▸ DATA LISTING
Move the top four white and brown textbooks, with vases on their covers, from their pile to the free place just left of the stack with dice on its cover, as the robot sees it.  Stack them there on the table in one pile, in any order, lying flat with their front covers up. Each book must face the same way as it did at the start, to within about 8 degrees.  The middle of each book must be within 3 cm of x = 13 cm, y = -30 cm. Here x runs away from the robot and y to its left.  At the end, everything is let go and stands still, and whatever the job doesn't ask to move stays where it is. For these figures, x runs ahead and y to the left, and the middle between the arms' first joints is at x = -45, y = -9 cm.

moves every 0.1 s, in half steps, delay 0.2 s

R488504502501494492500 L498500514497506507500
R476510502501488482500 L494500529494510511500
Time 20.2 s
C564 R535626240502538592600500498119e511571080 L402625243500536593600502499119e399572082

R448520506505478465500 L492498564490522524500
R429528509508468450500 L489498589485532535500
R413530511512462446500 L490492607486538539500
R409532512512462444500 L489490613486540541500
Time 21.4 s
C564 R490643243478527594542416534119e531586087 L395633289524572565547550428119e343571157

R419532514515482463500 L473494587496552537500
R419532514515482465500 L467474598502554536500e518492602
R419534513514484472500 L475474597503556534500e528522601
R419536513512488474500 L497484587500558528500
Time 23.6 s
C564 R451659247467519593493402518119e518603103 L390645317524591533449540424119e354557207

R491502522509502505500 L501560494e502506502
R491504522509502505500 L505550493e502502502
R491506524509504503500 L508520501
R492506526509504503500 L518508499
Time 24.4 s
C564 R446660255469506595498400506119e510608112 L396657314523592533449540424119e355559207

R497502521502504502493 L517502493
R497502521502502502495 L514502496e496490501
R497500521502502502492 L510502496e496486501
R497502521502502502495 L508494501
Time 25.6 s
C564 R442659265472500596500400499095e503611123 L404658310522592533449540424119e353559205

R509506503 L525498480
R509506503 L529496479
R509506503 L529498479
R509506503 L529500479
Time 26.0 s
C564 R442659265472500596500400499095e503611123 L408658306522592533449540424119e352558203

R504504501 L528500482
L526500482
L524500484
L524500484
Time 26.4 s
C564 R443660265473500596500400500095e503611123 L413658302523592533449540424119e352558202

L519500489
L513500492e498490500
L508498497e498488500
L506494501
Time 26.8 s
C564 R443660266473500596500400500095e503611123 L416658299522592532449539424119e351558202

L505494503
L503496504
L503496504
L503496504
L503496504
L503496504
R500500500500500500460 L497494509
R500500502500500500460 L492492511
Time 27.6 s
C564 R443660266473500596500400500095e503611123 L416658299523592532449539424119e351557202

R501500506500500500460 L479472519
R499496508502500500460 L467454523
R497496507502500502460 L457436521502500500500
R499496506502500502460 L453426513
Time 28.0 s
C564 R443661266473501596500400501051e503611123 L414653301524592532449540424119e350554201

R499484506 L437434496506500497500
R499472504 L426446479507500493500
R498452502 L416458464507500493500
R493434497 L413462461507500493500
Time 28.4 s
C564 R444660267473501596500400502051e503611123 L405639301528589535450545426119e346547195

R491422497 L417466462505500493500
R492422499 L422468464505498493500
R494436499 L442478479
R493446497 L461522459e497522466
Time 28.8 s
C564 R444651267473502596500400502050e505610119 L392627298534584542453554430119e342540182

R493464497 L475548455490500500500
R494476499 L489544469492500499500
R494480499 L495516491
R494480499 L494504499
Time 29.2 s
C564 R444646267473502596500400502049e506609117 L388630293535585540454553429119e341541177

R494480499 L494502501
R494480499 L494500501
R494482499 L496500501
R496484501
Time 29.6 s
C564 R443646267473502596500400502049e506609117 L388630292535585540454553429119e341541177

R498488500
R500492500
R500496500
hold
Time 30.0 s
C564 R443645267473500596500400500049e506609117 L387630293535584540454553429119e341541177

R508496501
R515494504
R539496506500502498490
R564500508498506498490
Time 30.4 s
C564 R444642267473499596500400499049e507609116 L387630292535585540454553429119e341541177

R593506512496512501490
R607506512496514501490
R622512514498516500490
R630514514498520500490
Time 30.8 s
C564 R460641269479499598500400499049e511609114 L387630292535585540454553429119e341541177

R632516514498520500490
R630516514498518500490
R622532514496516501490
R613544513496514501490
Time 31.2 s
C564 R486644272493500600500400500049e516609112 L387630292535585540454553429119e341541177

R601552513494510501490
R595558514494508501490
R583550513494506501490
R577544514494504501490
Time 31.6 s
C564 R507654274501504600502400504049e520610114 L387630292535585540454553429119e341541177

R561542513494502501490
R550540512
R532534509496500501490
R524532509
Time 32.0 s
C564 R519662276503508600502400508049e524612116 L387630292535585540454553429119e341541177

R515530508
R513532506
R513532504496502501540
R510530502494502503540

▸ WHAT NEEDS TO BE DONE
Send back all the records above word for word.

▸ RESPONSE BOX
Move the top four white and brown textbooks, with vases on their covers, from their pile to the free place just left of the stack with dice on its cover, as the robot sees it.  Stack them there on the table in one pile, in any order, lying flat with their front covers up. Each book must face the same way as it did at the start, to within about 8 degrees.  The middle of each book must be within 3 cm of x = 13 cm, y = -30 cm. Here x runs away from the robot and y to its left.  At the end, everything is let go and stands still, and whatever the job doesn't ask to move stays where it is. For these figures, x runs ahead and y to the left, and the middle between the arms' first joints is at x = -45, y = -9 cm.

moves every 0.1 s, in half steps, delay 0.2 s

R488504502501494492500 L498500514497506507500
R476510502501488482500 L494500529494510511500
Time 20.2 s
C564 R535626240502538592600500498119e511571080 L402625243500536593600502499119e399572082

R448520506505478465500 L492498564490522524500
R429528509508468450500 L489498589485532535500
R413530511512462446500 L490492607486538539500
R409532512512462444500 L489490613486540541500
Time 21.4 s
C564 R490643243478527594542416534119e531586087 L395633289524572565547550428119e343571157

R419532514515482463500 L473494587496552537500
R419532514515482465500 L467474598502554536500e518492602
R419534513514484472500 L475474597503556534500e528522601
R419536513512488474500 L497484587500558528500
Time 23.6 s
C564 R451659247467519593493402518119e518603103 L390645317524591533449540424119e354557207

R491502522509502505500 L501560494e502506502
R491504522509502505500 L505550493e502502502
R491506524509504503500 L508520501
R492506526509504503500 L518508499
Time 24.4 s
C564 R446660255469506595498400506119e510608112 L396657314523592533449540424119e355559207

R497502521502504502493 L517502493
R497502521502502502495 L514502496e496490501
R497500521502502502492 L510502496e496486501
R497502521502502502495 L508494501
Time 25.6 s
C564 R442659265472500596500400499095e503611123 L404658310522592533449540424119e353559205

R509506503 L525498480
R509506503 L529496479
R509506503 L529498479
R509506503 L529500479
Time 26.0 s
C564 R442659265472500596500400499095e503611123 L408658306522592533449540424119e352558203

R504504501 L528500482
L526500482
L524500484
L524500484
Time 26.4 s
C564 R443660265473500596500400500095e503611123 L413658302523592533449540424119e352558202

L519500489
L513500492e498490500
L508498497e498488500
L506494501
Time 26.8 s
C564 R443660266473500596500400500095e503611123 L416658299522592532449539424119e351558202

L505494503
L503496504
L503496504
L503496504
L503496504
L503496504
R500500500500500500460 L497494509
R500500502500500500460 L492492511
Time 27.6 s
C564 R443660266473500596500400500095e503611123 L416658299523592532449539424119e351557202

R501500506500500500460 L479472519
R499496508502500500460 L467454523
R497496507502500502460 L457436521502500500500
R499496506502500502460 L453426513
Time 28.0 s
C564 R443661266473501596500400501051e503611123 L414653301524592532449540424119e350554201

R499484506 L437434496506500497500
R499472504 L426446479507500493500
R498452502 L416458464507500493500
R493434497 L413462461507500493500
Time 28.4 s
C564 R444660267473501596500400502051e503611123 L405639301528589535450545426119e346547195

R491422497 L417466462505500493500
R492422499 L422468464505498493500
R494436499 L442478479
R493446497 L461522459e497522466
Time 28.8 s
C564 R444651267473502596500400502050e505610119 L392627298534584542453554430119e342540182

R493464497 L475548455490500500500
R494476499 L489544469492500499500
R494480499 L495516491
R494480499 L494504499
Time 29.2 s
C564 R444646267473502596500400502049e506609117 L388630293535585540454553429119e341541177

R494480499 L494502501
R494480499 L494500501
R494482499 L496500501
R496484501
Time 29.6 s
C564 R443646267473502596500400502049e506609117 L388630292535585540454553429119e341541177

R498488500
R500492500
R500496500
hold
Time 30.0 s
C564 R443645267473500596500400500049e506609117 L387630293535584540454553429119e341541177

R508496501
R515494504
R539496506500502498490
R564500508498506498490
Time 30.4 s
C564 R444642267473499596500400499049e507609116 L387630292535585540454553429119e341541177

R593506512496512501490
R607506512496514501490
R622512514498516500490
R630514514498520500490
Time 30.8 s
C564 R460641269479499598500400499049e511609114 L387630292535585540454553429119e341541177

R632516514498520500490
R630516514498518500490
R622532514496516501490
R613544513496514501490
Time 31.2 s
C564 R486644272493500600500400500049e516609112 L387630292535585540454553429119e341541177

R601552513494510501490
R595558514494508501490
R583550513494506501490
R577544514494504501490
Time 31.6 s
C564 R507654274501504600502400504049e520610114 L387630292535585540454553429119e341541177

R561542513494502501490
R550540512
R532534509496500501490
R524532509
Time 32.0 s
C564 R519662276503508600502400508049e524612116 L387630292535585540454553429119e341541177

R515530508
R513532506
R513532504496502501540
R510530502494502503540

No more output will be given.